Education as framework for development

>> Saturday, January 8, 2011

BANTAY GOBYERNO
Ike Señeres

MANILA -- Col. Rodolfo “Boy” Santiago, the Deputy Commander of the National Development Support Command (NADESCOM) of the Armed Forces of the Philippines (AFP) is already implementing the strategy of building classrooms alongside school clinics, so that these clinics could also double as health centers for the local community. This two in one combination makes a lot of sense, because it serves both education and health objectives in one package.

Dr. John “Jancen” Cenica, a cosmetic surgeon wants to turn the proposed charity hospital project in Caloocan City into a teaching hospital. We agreed that the teaching hospital should turn out doctors, nurses and other medical professionals who are more loving and caring and imbued with a deep sense of social concern in the service of the poor.

The Foundation of Our Lady of Peace Mission, Inc. (FOLPMI) headed by Sister Eva Maamo employs the same approach of healing the poor and teaching them to start their own livelihood projects so that they could become financially independent. Sister Eva is a one of a kind holy person. She is not just a Catholic nun; she is also a doctor and a surgeon at that. If you are already impressed with that, let me tell you that she is also a winner of both the Mother Teresa Award and the Ramon Magsaysay Award.

Fr. Rocky Evangelista, a Salesian priest who is the founder of the Tuloy Foundation in Alabang has a similar approach. His foundation operates what is practically a boarding school where he houses and teaches former street children, turning them into productive citizens as they become employees or entrepreneurs. Fr. Rocky is a recipient of the Gusi Peace Prize and the Ten Outstanding Filipinos (TOFIL) Award.

The Delancey Street Foundation in San Francisco, California owns and operates several residential educational centers where it has successfully turned around the lives of former substance abusers and ex-convicts, thus giving them a last chance to become productive citizens.


The centers essentially operate as boarding schools where the students live, work and study until they are ready to return to the mainstream of society. Needless to say, the centers also have their own medical facilities where the health and rehabilitation needs of the students are attended to.

The common denominator of the approaches of Col. Santiago, Dr. Cenica, Sister Eva, Fr. Rocky and the Delancey Street Foundation is education, coupled with another social mission such as health, community development and personal transformation. I believe that there are many more possible interpretations and variations of this approach, and we should go out of our way to find out what these could be.

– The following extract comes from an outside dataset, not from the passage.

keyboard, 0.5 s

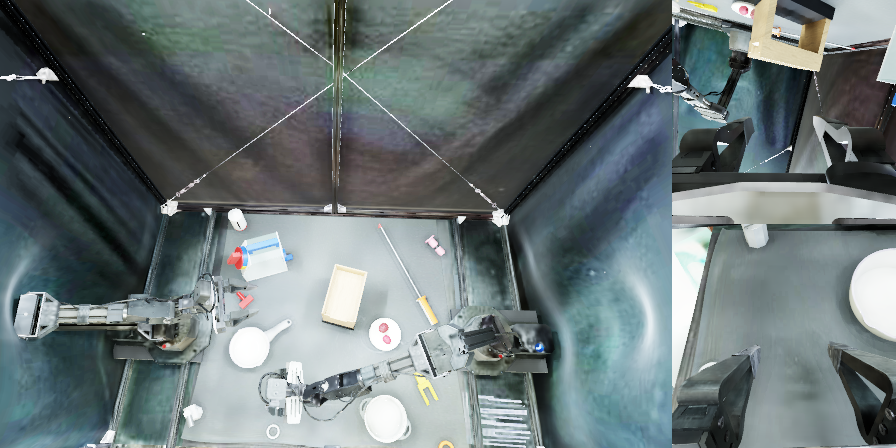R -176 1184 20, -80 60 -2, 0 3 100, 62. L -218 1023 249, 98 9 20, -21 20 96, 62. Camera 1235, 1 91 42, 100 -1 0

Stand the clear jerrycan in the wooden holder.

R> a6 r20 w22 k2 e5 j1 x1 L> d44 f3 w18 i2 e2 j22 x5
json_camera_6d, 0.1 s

In theory, prisons are supposed to be rehabilitation centers where inmates are supposed to be reformed before they are released back to society, except those who are serving life terms. In reality however, the inmates turn out to be more hardened criminals more often than not, because of the bad influences inside those walls. By comparison, the Delancey Street Foundation is doing exactly what the prisons here are supposed to be doing.

There are many lessons that the local justice system here could learn from Delancey. First of all, the State of California allocates funds for the judges so that they could transfer these funds to the foundation as they turn over the convicts to them. These funds are used in the training of these ex-convicts, who in effect become resident students of the boarding schools. Secondly, the students are put to work in real employment situations as if they are already out in the open.

Ex-convicts, substance abusers and street children are not the only possible students of boarding schools. Even the children of poor families who could not afford to commute to and from the conventional schools could become residents of these boarding schools were they could have the right environment for learning.

In the experience of Delancey, they found out that the rehabilitation and reform of students could happen more if they are in a farming environment where they are closer to nature. This is the reason why there centers have in effect become farm schools, so to speak. There are many vacant buildings and raw lands that could potentially be turned into boarding schools or farm schools as the case may be. These schools could actually be owned by the local government units (LGUs) but operated by private foundations, within the context of the public and private partnership (PPP) concept.